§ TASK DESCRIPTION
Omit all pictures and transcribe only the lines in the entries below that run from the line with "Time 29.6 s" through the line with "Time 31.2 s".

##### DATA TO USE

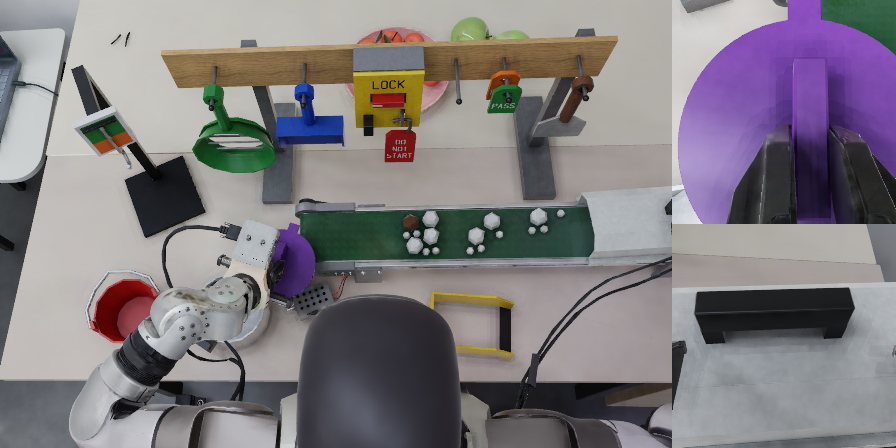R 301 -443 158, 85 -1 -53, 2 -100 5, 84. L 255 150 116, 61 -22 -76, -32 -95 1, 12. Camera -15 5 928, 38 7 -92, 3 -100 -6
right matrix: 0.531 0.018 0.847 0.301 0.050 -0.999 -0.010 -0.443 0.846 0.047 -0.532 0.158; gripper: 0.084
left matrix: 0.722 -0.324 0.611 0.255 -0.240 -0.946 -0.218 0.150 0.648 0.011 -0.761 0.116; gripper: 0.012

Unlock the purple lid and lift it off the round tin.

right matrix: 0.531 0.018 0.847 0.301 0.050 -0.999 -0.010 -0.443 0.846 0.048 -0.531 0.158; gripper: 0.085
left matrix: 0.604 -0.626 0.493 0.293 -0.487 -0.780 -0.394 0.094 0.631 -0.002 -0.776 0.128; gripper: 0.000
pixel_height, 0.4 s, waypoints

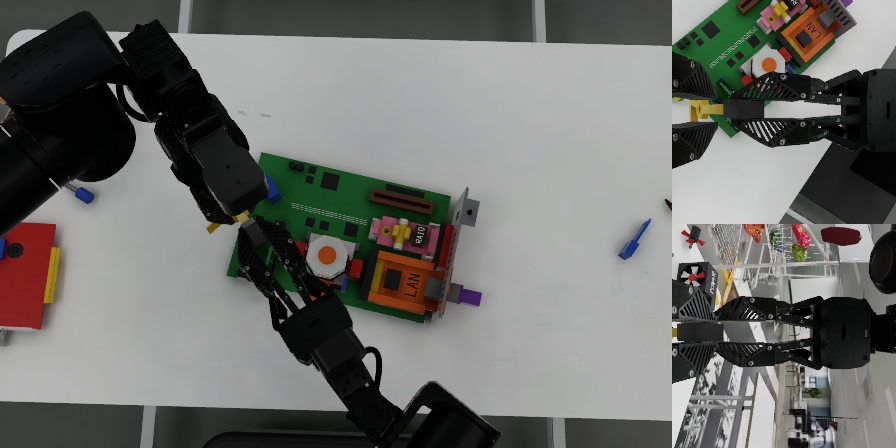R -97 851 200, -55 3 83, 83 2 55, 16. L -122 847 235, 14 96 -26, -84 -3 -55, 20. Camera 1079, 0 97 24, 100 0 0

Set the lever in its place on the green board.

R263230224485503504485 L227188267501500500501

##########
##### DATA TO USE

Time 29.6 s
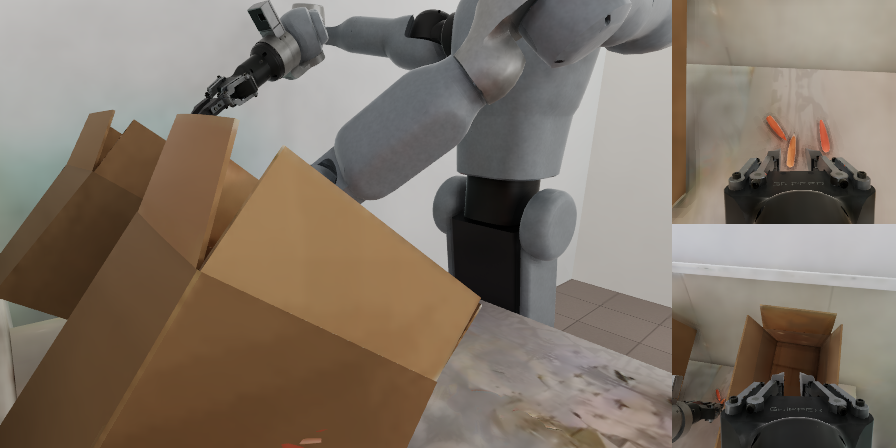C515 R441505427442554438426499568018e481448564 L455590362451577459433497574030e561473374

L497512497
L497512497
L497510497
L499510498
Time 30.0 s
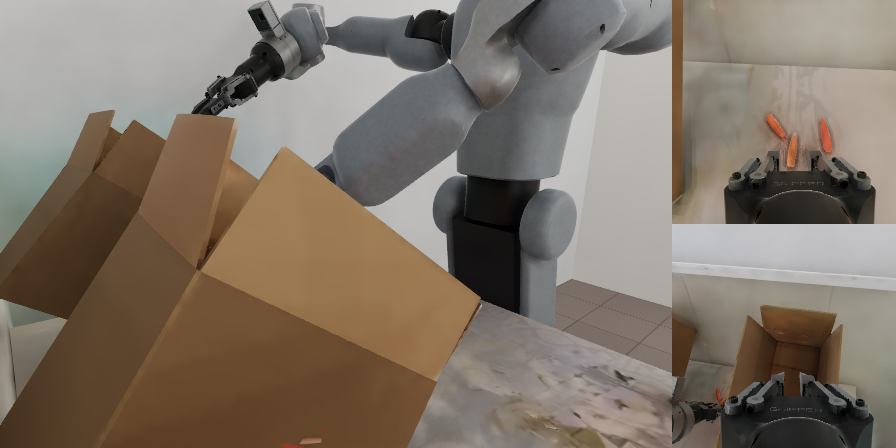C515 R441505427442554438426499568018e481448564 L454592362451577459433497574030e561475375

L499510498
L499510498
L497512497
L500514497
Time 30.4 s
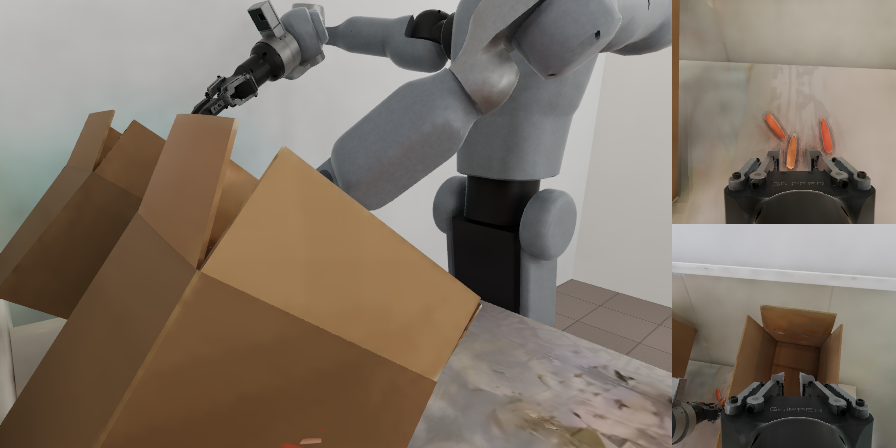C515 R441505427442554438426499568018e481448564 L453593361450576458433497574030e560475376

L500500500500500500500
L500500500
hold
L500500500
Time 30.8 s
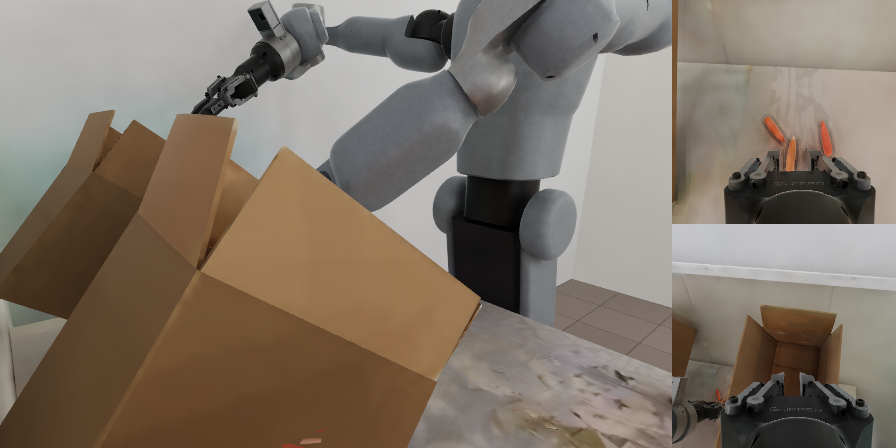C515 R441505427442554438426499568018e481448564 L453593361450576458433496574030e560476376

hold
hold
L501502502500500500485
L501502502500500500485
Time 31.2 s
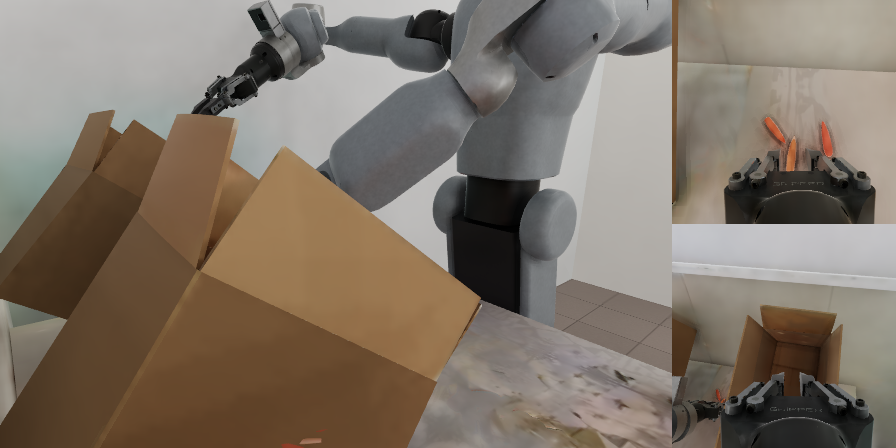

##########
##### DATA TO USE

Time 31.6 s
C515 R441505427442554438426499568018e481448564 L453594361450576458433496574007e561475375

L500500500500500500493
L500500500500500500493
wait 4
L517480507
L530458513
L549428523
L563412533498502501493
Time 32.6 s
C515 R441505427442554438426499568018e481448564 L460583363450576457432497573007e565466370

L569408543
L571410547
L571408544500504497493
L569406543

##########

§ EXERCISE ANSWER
Time 29.6 s
C515 R441505427442554438426499568018e481448564 L455590362451577459433497574030e561473374

L497512497
L497512497
L497510497
L499510498
Time 30.0 s
C515 R441505427442554438426499568018e481448564 L454592362451577459433497574030e561475375

L499510498
L499510498
L497512497
L500514497
Time 30.4 s
C515 R441505427442554438426499568018e481448564 L453593361450576458433497574030e560475376

L500500500500500500500
L500500500
hold
L500500500
Time 30.8 s
C515 R441505427442554438426499568018e481448564 L453593361450576458433496574030e560476376

hold
hold
L501502502500500500485
L501502502500500500485
Time 31.2 s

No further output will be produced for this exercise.